AI Safety Paradox
Under several reasonable assumptions, super intelligence will actually help defenders in attacker-defender asymmetries that arise in biological or cyber warfare.
As the marginal cost of intelligence goes way down, many more attack vectors can be found via red-teaming and systems can get hardened or inoculated until all relevant attack vectors are covered. While this used to be impossible for most complex systems, super intelligence will make this much more viable.
Assumptions:
The marginal cost of intelligence is going down.
There is a large but finite number of attack vectors N_d for a given system to be defended against.
Attackers have a budget B_a and defenders have a budget B_d.
There is a cost c to defend or exploit an attack vector and it’s much smaller than the total budget on each side c << B_a and B_d so theoretically many attacks can be found.
This cost is larger driven by the cost of intelligence.
Initial Intuition:
The cost of one attack is much smaller than the budget on each side. Attackers only have to be right once, whereas defenders have to be right c * N_d.
Hence, many people currently assume the attacker-defender asymmetry exists and just gets worse with more intelligence becoming cheaper.
Paradox:
What will likely happen instead is the following. If you divide the total defender budget by c, you get the number of currently available threat vectors you can pro-actively defend against: N = B_d/c.
As the price of c -> 0, N approaches N_d. In other words, at that point, we can inoculate a system and defend against all potential attacks. The lower c, the more defenses can be built and the more we can harden a system.
Examples:
Biological Defense: An ASI could model every possible mutation of pathogens that can enter the human body and preemptively develop countermeasures—vaccines, treatments, or containment strategies—before an outbreak occurs.

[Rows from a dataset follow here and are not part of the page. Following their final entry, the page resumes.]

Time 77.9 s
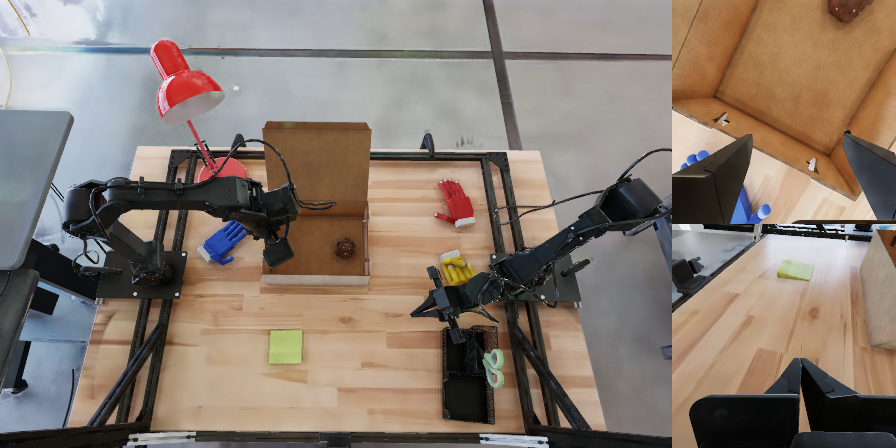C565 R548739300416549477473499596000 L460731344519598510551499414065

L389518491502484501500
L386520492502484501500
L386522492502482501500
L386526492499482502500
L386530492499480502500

Cybersecurity: In the realm of digital systems, an ASI could simulate all conceivable attack strategies against a network, identify bugs and vulnerabilities in real time, and patch them instantaneously.
Additional Notes:
If attackers and defenders have access to the same open source intelligence or a similar level of reasoning, it will be even easier to predict potential attack vectors and then secure systems proactively. Open source makes it much more likely this paradox will play out benevolently.
However, if attackers could reduce their costs massively and defenders cannot, this breaks down.
In most cases, we can assume that B_d >B_a: the budget for defense is higher than for attack, eg. more money is available to save humanity from deadly viruses than is being spent on creating deadly viruses.
It is also fair to assume that the cost of an attack is lower than that of a defense. This doesn’t matter in the limit though if they both go down towards zero.
If one assumed there are infinitely many attack vectors for a network or the human body, the paradox cannot play out well. But I’d argue that each has a finite limit, eg.
While the maximum number of theoretical viruses reach into the millions, viable variations are limited to approximately 40,000 due to structural constraints, binding requirements, and evolutionary stability factors (according to a ydc compute agent analysis). https://you.com/search?q=How+many+viruses+could+there+be+that+can+attack+the+human+body+given+the+number+of+binding+sites+or...&cid=c1_0e4c322b-dd52-457b-bd3a-e35cc411b5e3
In p(doom) sci-fi stories, fiction authors sometimes assume near magical capabilities, like a virus that can be dormant for years until it reaches all humans, stays completely undetected by everyone and then over night get triggered to kill everybody instantly. If such a near magical AI is available, I’d have used it to create a near magical vaccine against all such viruses given the cost is very low. Near magical capabilities are generally highly unrealistic.
This is somewhat connected to Jevon’s paradox (https://www.socher.org/thoughts/jevons-paradox-of-llms)
I look forward to well reasoned arguments for where this reasoning might be wrong.